Posted: 25 Jul 2014 04:00 AM PDT
Near-Death Experiences: 30 Years of Research
DURHAM, N.C.—Grandma was just resuscitated. She wakes
up and tells you a bizarre story of coming out of her body and going to heaven.
Has she developed psychosis? Was her brain damaged from the lack of oxygen?
After over 30 years of research, scientists have concluded that this is not the case. Instead, they think that this phenomenon is something today’s science is yet to understand, and that it is an opportunity for the advancement of science.
The phenomenon was coined near-death experiences
(NDEs) in the 1975 book “Life After Life” by Raymond Moody, M.D. and Ph.D. in
philosophy and psychology. NDEs generally include cognitive, affective,
paranormal, and transcendental experiences.
Examples of NDEs include experiencing a change in
one’s perception and way of thinking, feeling peace or calmness, gaining
extrasensory perception (ESP), going through a review of one’s life and seeing
the effects of one’s actions on others, a feeling of leaving the body, seeing
deceased people and other beings such as angels, and feeling as if one has
entered another dimension.
NDEs are encountered by people of all backgrounds, and
most studies find the prevalence of NDEs to be 10–20 percent of people who have
come close to death.
Interest in studying NDEs was sparked after the
publication of Moody’s book. Then in 1981, the International Association for
Near-Death Studies (IANDS) was founded “to promote responsible,
multi-disciplinary exploration of near-death and similar experiences, their
effects on people’s lives, and their implications for beliefs about life,
death, and human purpose,” according to the IANDS website.

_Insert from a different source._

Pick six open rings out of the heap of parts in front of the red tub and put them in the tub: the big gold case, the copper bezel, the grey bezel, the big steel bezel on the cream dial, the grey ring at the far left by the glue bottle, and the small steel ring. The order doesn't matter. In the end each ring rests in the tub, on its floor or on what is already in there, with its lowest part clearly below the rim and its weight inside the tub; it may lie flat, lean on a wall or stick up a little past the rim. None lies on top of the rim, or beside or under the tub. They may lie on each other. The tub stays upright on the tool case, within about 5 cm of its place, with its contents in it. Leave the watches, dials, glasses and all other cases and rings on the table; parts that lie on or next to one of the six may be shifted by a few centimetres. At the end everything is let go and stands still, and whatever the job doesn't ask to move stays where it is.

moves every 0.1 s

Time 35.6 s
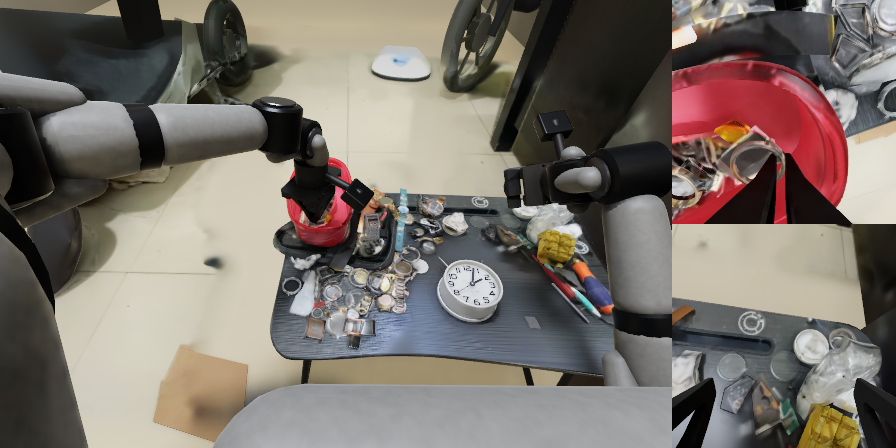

On Sept. 2–4, IANDS organized a conference in Durham,
N.C., for NDE researchers to present their findings.
Improved Mental Functions With an Impaired Brain
Bruce Greyson, M.D. and director of the Division of
Perceptual Studies at the University of Virginia, said NDEs are reliable
because the accounts by near-death experiencers (NDErs) of these events remain
unchanged over time. He compared a group of NDErs’ accounts about their NDEs
made 20 years apart and found that they remained closely identical over time.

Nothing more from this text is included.